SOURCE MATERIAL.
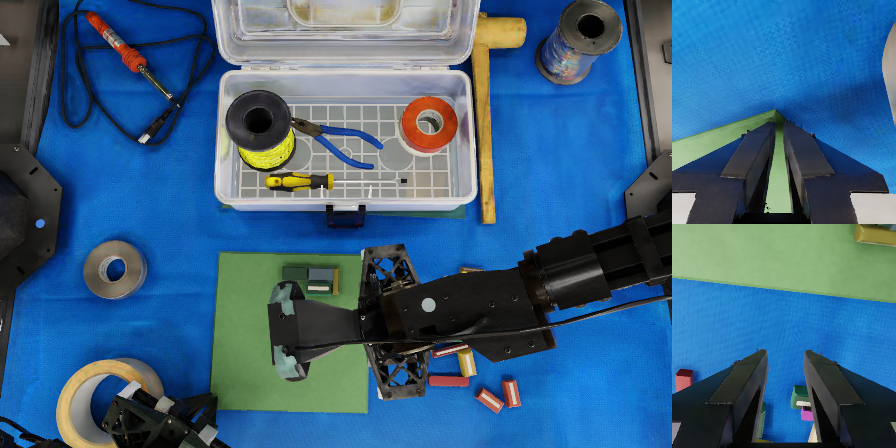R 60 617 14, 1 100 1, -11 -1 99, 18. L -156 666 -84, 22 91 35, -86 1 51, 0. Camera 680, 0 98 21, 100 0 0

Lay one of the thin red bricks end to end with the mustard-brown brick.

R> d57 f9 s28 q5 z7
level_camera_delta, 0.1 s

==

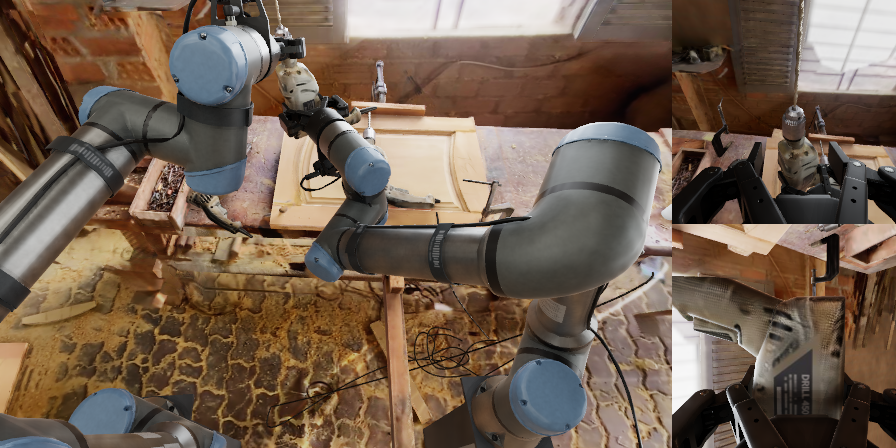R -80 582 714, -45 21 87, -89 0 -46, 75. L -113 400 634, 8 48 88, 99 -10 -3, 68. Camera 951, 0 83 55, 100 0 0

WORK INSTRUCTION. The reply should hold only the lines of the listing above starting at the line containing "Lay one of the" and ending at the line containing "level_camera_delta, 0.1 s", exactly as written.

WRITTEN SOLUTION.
Lay one of the thin red bricks end to end with the mustard-brown brick.

R> d57 f9 s28 q5 z7
level_camera_delta, 0.1 s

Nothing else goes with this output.